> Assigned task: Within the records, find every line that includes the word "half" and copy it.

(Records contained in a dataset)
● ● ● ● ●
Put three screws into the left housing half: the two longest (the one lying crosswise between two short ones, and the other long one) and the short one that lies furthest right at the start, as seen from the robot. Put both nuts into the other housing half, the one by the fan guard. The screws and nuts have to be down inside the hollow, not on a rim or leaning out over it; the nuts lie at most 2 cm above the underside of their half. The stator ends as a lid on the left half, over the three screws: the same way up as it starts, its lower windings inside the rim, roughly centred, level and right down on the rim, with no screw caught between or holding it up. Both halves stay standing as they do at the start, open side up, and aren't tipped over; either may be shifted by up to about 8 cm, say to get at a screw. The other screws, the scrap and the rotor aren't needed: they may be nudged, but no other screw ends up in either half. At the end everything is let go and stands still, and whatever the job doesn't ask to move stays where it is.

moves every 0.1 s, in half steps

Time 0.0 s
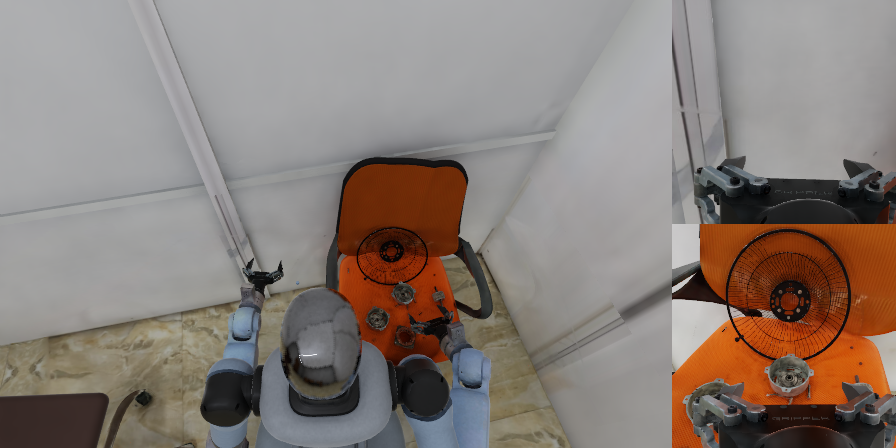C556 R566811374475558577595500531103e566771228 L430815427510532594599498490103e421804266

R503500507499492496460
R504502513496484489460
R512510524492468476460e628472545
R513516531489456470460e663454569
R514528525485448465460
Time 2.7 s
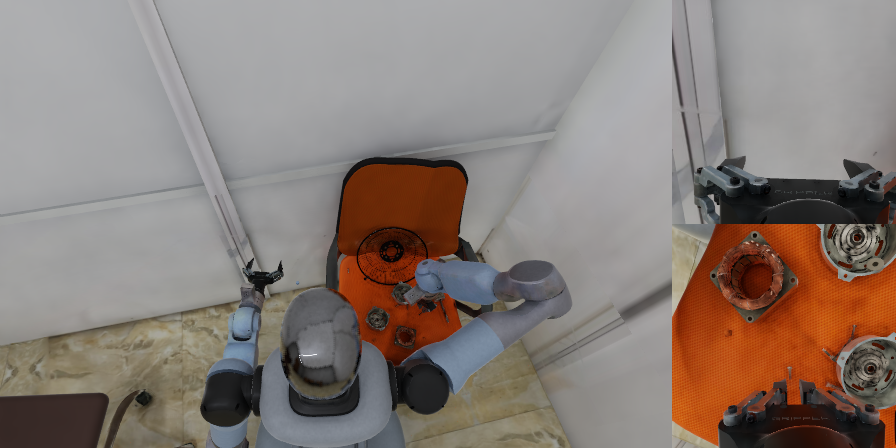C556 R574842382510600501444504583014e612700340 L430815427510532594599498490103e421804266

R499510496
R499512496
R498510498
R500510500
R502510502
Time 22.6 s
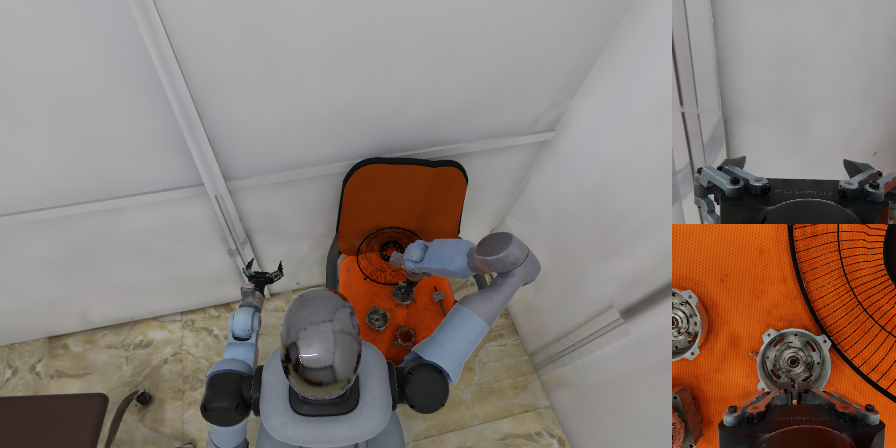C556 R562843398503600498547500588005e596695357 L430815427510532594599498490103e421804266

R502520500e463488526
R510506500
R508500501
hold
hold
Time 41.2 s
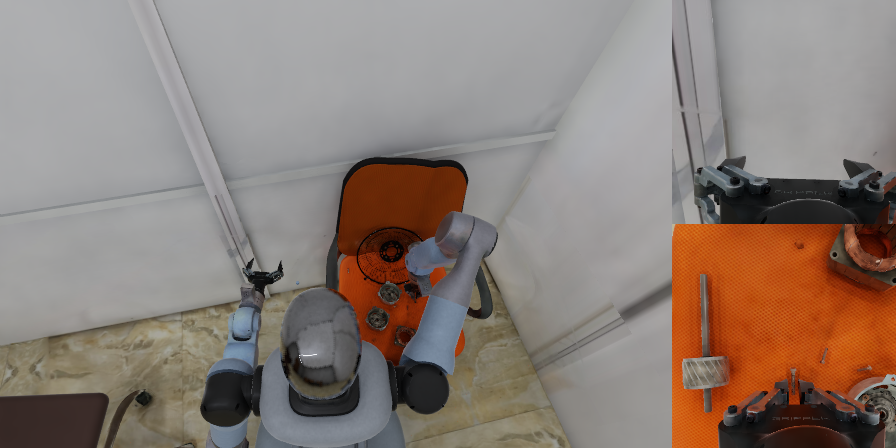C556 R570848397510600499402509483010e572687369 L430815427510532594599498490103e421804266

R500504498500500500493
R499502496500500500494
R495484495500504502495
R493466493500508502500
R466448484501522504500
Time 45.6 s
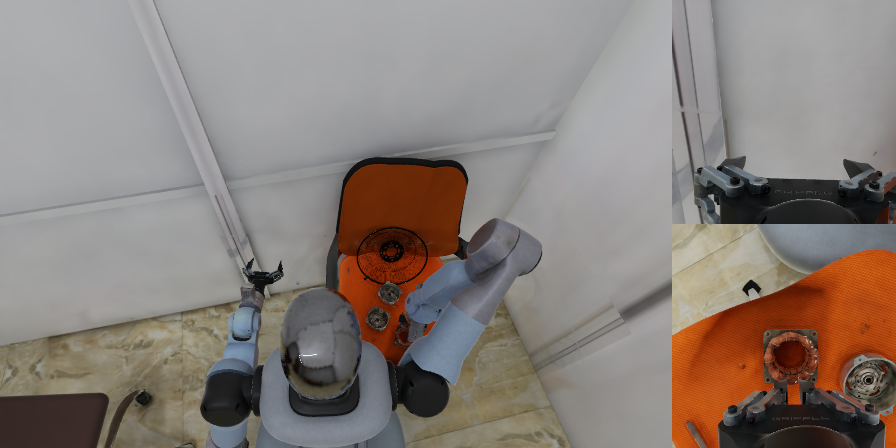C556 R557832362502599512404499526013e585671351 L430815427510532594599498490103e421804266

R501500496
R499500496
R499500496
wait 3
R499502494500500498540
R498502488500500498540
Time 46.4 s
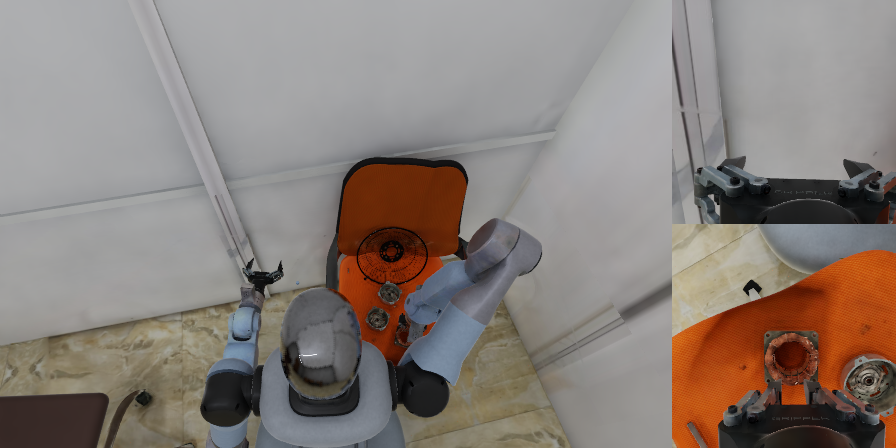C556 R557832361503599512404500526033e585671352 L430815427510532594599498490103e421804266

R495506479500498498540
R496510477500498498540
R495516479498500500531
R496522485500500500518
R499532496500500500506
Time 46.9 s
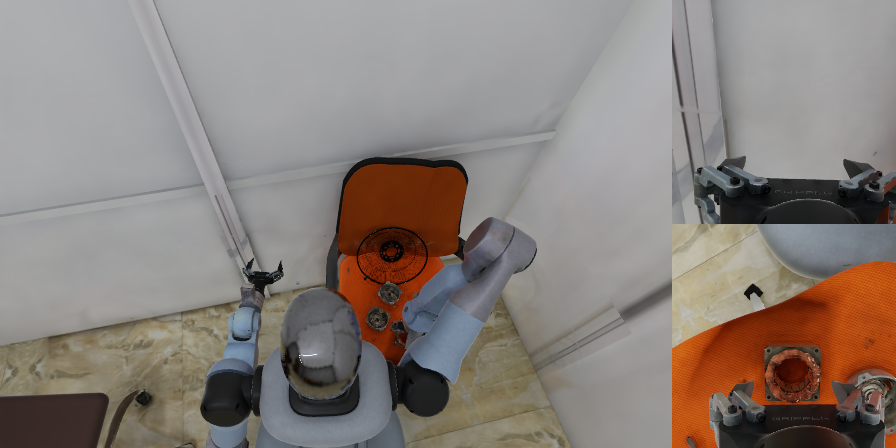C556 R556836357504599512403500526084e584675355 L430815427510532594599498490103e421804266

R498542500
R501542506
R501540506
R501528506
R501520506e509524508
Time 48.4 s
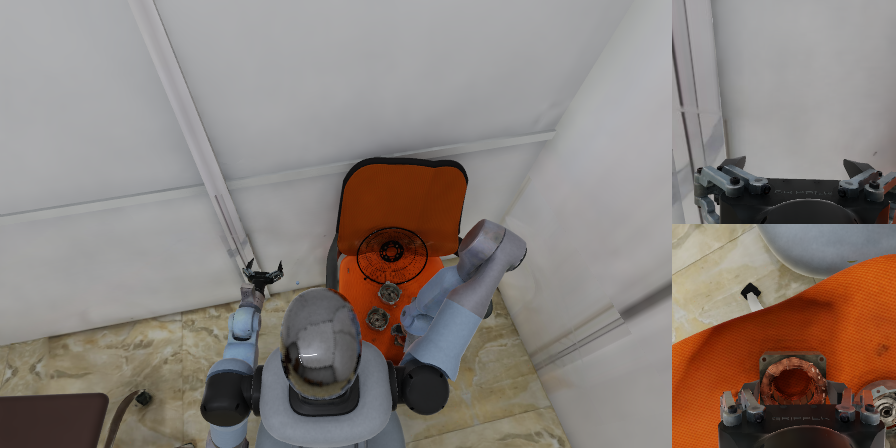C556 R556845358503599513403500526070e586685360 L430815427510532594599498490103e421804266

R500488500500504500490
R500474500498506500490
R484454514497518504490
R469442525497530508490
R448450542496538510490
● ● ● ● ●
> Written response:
Put three screws into the left housing half: the two longest (the one lying crosswise between two short ones, and the other long one) and the short one that lies furthest right at the start, as seen from the robot. Put both nuts into the other housing half, the one by the fan guard. The screws and nuts have to be down inside the hollow, not on a rim or leaning out over it; the nuts lie at most 2 cm above the underside of their half. The stator ends as a lid on the left half, over the three screws: the same way up as it starts, its lower windings inside the rim, roughly centred, level and right down on the rim, with no screw caught between or holding it up. Both halves stay standing as they do at the start, open side up, and aren't tipped over; either may be shifted by up to about 8 cm, say to get at a screw. The other screws, the scrap and the rotor aren't needed: they may be nudged, but no other screw ends up in either half. At the end everything is let go and stands still, and whatever the job doesn't ask to move stays where it is.
moves every 0.1 s, in half steps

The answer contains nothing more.